I have a struct (Thing) with some inner state (xs). A Thing should be created with Thing::new and then started, after which the user should choose to call some other function like get_xs.
But! In start 2 threads are spawned which call other methods on the Thing instance that could mutate its inner state (say, add elements to xs), so they need a reference to self (hence the Arc). However, this causes a lifetime conflict:
error[E0495]: cannot infer an appropriate lifetime due to conflicting requirements
--> src/main.rs:18:30
|
18 | let self1 = Arc::new(self);
| ^^^^
|
note: first, the lifetime cannot outlive the anonymous lifetime #1 defined
on the method body at 17:5...
--> src/main.rs:17:5
|
17 | / fn start(&self) -> io::Result<Vec<JoinHandle<()>>> {
18 | | let self1 = Arc::new(self);
19 | | let self2 = self1.clone();
20 | |
... |
33 | | Ok(vec![handle1, handle2])
34 | | }
| |_____^
note: ...so that expression is assignable (expected &Thing, found &Thing)
--> src/main.rs:18:30
|
18 | let self1 = Arc::new(self);
| ^^^^
= note: but, the lifetime must be valid for the static lifetime...
note: ...so that the type `[closure#src/main.rs:23:20: 25:14
self1:std::sync::Arc<&Thing>]` will meet its required lifetime bounds
--> src/main.rs:23:14
|
23 | .spawn(move || loop {
| ^^^^^
Is there a way of spawning the state-mutating threads and still give back ownership of thing after running start to the code that's using it?
use std::io;
use std::sync::{Arc, LockResult, RwLock, RwLockReadGuard};
use std::thread::{Builder, JoinHandle};
struct Thing {
xs: RwLock<Vec<String>>
}
impl Thing {
fn new() -> Thing {
Thing {
xs: RwLock::new(Vec::new()),
}
}
fn start(&self) -> io::Result<Vec<JoinHandle<()>>> {
let self1 = Arc::new(self);
let self2 = self1.clone();
let handle1 = Builder::new()
.name("thread1".to_owned())
.spawn(move || loop {
self1.do_within_thread1();
})?;
let handle2 = Builder::new()
.name("thread2".to_owned())
.spawn(move || loop {
self2.do_within_thread2();
})?;
Ok(vec![handle1, handle2])
}
fn get_xs(&self) -> LockResult<RwLockReadGuard<Vec<String>>> {
return self.xs.read();
}
fn do_within_thread1(&self) {
// read and potentially mutate self.xs
}
fn do_within_thread2(&self) {
// read and potentially mutate self.xs
}
}
fn main() {
let thing = Thing::new();
let handles = match thing.start() {
Ok(hs) => hs,
_ => panic!("Error"),
};
thing.get_xs();
for handle in handles {
handle.join();
}
}
The error message says that the value passed to the Arc must live the 'static lifetime. This is because spawning a thread, be it with std::thread::spawn or std::thread::Builder, requires the passed closure to live this lifetime, thus enabling the thread to "live freely" beyond the scope of the spawning thread.

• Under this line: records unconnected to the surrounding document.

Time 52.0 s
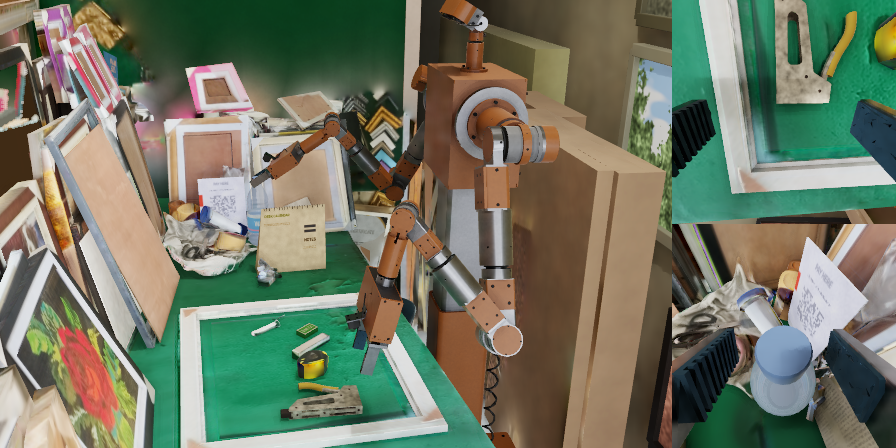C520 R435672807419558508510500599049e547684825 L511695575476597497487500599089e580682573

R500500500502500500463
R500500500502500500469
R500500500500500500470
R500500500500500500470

Let us expand the prototype of the start method:
fn start<'a>(&'a self: &'a Thing) -> io::Result<Vec<JoinHandle<()>>> { ... }
The attempt of putting a &'a self into an Arc creates an Arc<&'a Thing>, which is still constrained to the lifetime 'a, and so cannot be moved to a closure that needs to live longer than that. Since we cannot move out &self either, the solution is not to use &self for this method. Instead, we can make start accept an Arc directly:
fn start(thing: Arc<Self>) -> io::Result<Vec<JoinHandle<()>>> {
let self1 = thing.clone();
let self2 = thing;
let handle1 = Builder::new()
.name("thread1".to_owned())
.spawn(move || loop {
self1.do_within_thread1();
})?;
let handle2 = Builder::new()
.name("thread2".to_owned())
.spawn(move || loop {
self2.do_within_thread2();
})?;
Ok(vec![handle1, handle2])
}
And pass reference-counted pointers at the consumer's scope:
let thing = Arc::new(Thing::new());
let handles = Thing::start(thing.clone()).unwrap_or_else(|_| panic!("Error"));
thing.get_xs().unwrap();
for handle in handles {
handle.join().unwrap();
}
Playground. At this point the program will compile and run (although the workers are in an infinite loop, so the playground will kill the process after the timeout).